French lawyers on Friday staged a walkout, while Air France staff went on strike over pay, adding to a growing wave of industrial unrest that threatens to slow French President Emmanuel Macron’s reform drive.
Air France canceled one-quarter of the day’s flights as its pilots, stewards and ground crew press for a 6 percent pay rise.
And courts postponed hearings as hundreds of lawyers, clerks and magistrates stopped work across the country to protest judicial reforms, among a slew of changes by the ambitious 40-year-old president riling various sections of French society.
“The government’s plan at least has the benefit of being coherent — scrimping, cutting, sacrificing everything it can,” legal profession unions said in a joint statement ahead of Friday’s protests.
Law unions complain that the court shake-up, which aims to streamline penal and civil proceedings and digitize the court system, will result in courts that are over-centralized and “dehumanized.”
In the meantime, staff at state rail operator Societe Nationale des Chemins de Fer are to begin three months of rolling strikes, two days out of every five, tomorrow night — just as many travelers are coming back from an Easter weekend away.
The next day, refuse collectors are to strike demanding the creation of a national waste service, energy workers are to strike urging a new national electricity and gas service, and Air France staff are to walk out again.
“The cost of living goes up, but not salaries,” Francois, an Air France employee, told reporters during a demonstration at Charles de Gaulle Airport in Paris, saying a 6 percent raise represents “barely a baguette a day for a month.”
At Air France, 32 percent of pilots were set to join Friday’s walkout along with 28 percent of cabin crew and 20 percent of ground staff, according to company estimates.
However, while just 20 to 30 percent of long-haul flights were cut at Charles de Gaulle and Paris Orly Airport, at other airports such as Nice, as many as half of Air France flights were canceled.
The French state owns 17.6 percent of the carrier as part of the Air France-KLM group, Europe’s second-biggest airline, which has been plagued by strikes and labor disputes in its French operations in recent years.

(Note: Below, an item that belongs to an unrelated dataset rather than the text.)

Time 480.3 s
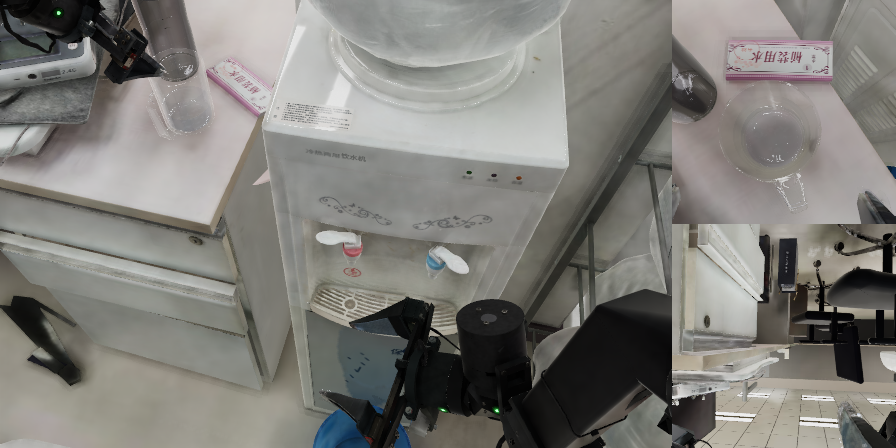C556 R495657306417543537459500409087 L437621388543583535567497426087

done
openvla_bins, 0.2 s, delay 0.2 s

Eleven trade unions have already staged two Air France strikes on Feb. 22 and March 23 seeking a 6 percent salary hike, with two more planned on Tuesday and Saturday.
Unions argue the airline should share the wealth with its staff after strong results last year, but management insists it cannot offer higher salaries without jeopardizing growth in an intensely competitive sector.
“To distribute wealth we have to create it first,” chief executive Franck Terner told Le Parisien newspaper.
Air France is set to bring in a 0.6 percent pay rise from today and another 0.4 percent increase from Oct. 1, along with bonuses and promotions equivalent to a 1.4 percent raise for ground staff — seen by unions as grossly inadequate.